Vermont’s Regulatory Burden and the “Shadow Economy”

By Bruce Shields

An accidental result of Tropical Storm Irene has been a demonstration of how costly is Vermont’s normal way of doing business. Vermont officials have reported that the actual cost of repairs has been about half of what was estimated in the days immediately following the flooding. Three reasons have been suggested for the reduction: greater efficiency because roads were completely closed to traffic; relaxation of very rigid labor rules; and streamlining of environmental reviews. Because Vermont’s overall public infrastructure was estimated in 2010 by Beacon Hill Institute to be the weakest of 50 states, all methods to reduce the cost of infrastructure work would clearly allow a greatly improved quality of life in Vermont.

Excessive reviews and strict regulation impacts every feature of Vermont’s economy adversely, lowering the standard of living across the board. For example, a high minimum wage, and regulations discouraging employers of high school students. We also have a high proportion of youth in prison — is that connected? Federal and State reporting requirements for part time work, for Workers Compensation liabilities and opaque instructions on how to collect, report, and pay such taxes, all contribute to the growth of underground employment. Increasingly, a substantial fraction of Vermont persons of employable age receive some component of income from public assistance with eligibility conditioned upon reported income. Both employers and job-seekers have substantial incentives to go “off the book.”

Economist Hernando DeSoto reported in his study The Mystery of Capital several illustrations of how excess regulation impedes economic well-being. He compared the steps of opening a small tailor shop in Cuzco, Peru, to opening one in Brooklyn, NY. The Peruvian had to obtain a certificate as a Qualified Tailor, get clearance from other shops already doing business, obtain a Federal, State and City certificates as a registered business — and on for some 30 different permits . The process took some 4 years and would have stalled without bribes. In Brooklyn, the tailor needs one month’s rent for security deposit, a small fee to register a trade name with the Secretary of State, and a valid occupancy permit from the Fire Department. A Merchant Account from a credit card company took longer, but in all the expense was about two weeks and only a few hundred dollars up front. A tailor in Brooklyn earns approximately 100 times what a tailor in Cuzco does. Applying that insight to Haiti, DeSoto was able to demonstrate that Haiti is actively hostile to the formation of new businesses by requiring existing businesses in effect to be compensated up front for the nuisance of having a new competitor, and by establishing obstacles both to the hiring and the dismissal of employees. Haiti is the poorest nation in our hemisphere, but has the heaviest regulatory burden regarding employment. Regulations to protect incumbents uniformly harm poor people.

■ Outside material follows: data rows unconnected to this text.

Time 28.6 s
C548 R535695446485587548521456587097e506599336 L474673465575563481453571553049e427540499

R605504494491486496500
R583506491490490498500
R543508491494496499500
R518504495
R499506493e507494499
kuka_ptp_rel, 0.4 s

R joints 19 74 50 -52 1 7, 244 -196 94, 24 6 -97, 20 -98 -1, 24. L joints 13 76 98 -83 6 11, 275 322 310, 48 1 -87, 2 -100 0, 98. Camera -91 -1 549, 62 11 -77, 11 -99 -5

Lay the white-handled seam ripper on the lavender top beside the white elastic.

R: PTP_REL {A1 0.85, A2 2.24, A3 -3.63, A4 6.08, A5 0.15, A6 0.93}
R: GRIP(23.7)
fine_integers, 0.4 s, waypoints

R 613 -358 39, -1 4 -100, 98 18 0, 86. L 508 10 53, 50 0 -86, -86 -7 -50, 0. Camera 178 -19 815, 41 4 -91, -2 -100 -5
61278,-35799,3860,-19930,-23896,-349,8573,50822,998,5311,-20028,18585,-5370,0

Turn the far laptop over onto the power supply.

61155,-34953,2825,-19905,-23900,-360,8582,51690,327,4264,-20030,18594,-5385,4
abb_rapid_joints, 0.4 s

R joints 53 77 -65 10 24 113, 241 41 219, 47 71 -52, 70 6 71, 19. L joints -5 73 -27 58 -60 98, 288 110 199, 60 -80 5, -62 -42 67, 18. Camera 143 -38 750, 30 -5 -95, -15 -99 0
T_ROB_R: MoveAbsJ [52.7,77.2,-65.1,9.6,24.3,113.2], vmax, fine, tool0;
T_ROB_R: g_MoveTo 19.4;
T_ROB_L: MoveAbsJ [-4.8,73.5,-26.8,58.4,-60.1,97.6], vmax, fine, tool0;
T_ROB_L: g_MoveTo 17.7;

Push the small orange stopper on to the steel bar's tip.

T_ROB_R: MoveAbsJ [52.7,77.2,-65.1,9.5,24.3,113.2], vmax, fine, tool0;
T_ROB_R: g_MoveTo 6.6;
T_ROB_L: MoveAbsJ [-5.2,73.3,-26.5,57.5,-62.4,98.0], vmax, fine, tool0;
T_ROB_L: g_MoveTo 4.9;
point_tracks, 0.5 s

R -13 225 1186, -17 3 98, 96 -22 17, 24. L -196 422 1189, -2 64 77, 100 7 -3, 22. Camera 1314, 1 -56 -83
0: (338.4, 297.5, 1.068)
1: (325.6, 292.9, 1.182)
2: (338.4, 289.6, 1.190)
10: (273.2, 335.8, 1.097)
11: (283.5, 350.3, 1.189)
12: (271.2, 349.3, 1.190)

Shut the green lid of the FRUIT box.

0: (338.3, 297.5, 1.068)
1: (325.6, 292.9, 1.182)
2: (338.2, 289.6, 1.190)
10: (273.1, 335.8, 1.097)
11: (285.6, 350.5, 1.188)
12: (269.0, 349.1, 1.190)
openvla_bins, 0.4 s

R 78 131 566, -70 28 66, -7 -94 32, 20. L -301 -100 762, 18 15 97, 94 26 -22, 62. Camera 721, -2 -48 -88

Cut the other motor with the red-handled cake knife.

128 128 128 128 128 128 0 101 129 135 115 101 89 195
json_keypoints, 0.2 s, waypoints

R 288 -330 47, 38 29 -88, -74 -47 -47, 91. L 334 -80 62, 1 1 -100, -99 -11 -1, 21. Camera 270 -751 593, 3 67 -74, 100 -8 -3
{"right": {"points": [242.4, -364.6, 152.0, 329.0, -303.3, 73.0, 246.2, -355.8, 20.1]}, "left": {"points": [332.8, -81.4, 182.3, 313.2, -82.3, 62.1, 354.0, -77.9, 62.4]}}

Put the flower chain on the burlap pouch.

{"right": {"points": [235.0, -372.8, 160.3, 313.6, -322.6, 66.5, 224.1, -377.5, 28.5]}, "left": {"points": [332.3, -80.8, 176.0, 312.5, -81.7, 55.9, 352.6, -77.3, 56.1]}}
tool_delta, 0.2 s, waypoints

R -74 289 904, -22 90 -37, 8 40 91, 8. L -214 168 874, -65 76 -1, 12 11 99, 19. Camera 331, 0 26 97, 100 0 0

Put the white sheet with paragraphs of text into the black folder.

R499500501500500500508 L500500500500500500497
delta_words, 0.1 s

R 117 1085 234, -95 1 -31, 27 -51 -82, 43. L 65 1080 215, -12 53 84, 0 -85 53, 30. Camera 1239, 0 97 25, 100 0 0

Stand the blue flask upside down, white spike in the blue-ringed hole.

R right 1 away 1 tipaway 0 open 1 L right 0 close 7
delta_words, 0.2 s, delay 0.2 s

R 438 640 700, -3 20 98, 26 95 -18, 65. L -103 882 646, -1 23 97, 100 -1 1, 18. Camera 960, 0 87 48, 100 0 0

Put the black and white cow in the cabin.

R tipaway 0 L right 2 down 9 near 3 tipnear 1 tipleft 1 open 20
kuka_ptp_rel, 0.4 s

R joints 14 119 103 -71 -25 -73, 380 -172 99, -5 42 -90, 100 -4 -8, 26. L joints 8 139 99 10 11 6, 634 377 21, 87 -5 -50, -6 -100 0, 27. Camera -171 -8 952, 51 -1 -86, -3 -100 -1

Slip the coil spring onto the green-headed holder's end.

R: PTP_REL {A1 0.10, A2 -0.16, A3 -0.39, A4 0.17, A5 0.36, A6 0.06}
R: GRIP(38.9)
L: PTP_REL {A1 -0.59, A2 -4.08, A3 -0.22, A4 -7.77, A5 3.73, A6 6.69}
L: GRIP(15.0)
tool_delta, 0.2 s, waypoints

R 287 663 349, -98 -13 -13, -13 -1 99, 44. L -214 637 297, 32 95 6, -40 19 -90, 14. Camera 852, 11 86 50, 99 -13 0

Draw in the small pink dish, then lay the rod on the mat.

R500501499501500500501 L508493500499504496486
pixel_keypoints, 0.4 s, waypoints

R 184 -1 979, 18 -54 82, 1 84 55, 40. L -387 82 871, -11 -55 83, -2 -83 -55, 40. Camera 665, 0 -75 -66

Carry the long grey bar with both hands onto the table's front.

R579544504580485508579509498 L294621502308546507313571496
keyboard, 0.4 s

Following publication of DeSoto’s findings, the World Bank partnered with a number of academic Economics departments to issue (jointly with Oxford University Press) an annual review of every country in the world titled Doing Business, a study of regulation in 181 economies. These look in annual rotation at about 12 major areas including how to register as a business, open or close bank accounts, borrow money, enforce contracts, hire and dismiss employees, pay taxes, and close a business. Some of the findings are astonishing: in Haiti, a legal employee must receive 24 months compensation upon dismissal. In Russia, a security deposit equivalent to about 10% of the maximum net worth of a business must be placed in a non-interest bearing account with the government. The results of this kind of regulation is highly predictable: legal employees in Haiti work only for government units or for international corporations. Businesses in Russia do not close — they just stop doing anything. Vermont’s regulation of business is about average for the US, but overall the US economy has slowly been becoming both more highly regulated and more stagnant. Some observers arguing that Vermont regulation has become burdensome enough to shift substantial employment into the “shadow” or “underground” economy, where barters and cash payments are the norm. Obviously good numbers are hard to find. But as the underground economy grows, tax collections will suffer. Just as simplification improved Vermont’s recovery of infrastructure following Irene, simplification of business and employment rules might stimulate the overall economy very quickly.

Bruce Shields has retired from three professions; college English teacher, sawmiller and executive of the Vermont Forest Products Association, and operator of a farm supply store. In retirement, he works his woodlot and maple sugar place, sits on the boards of several statewide organizations related to natural resources, and serves as Lister in the town of Eden, VT.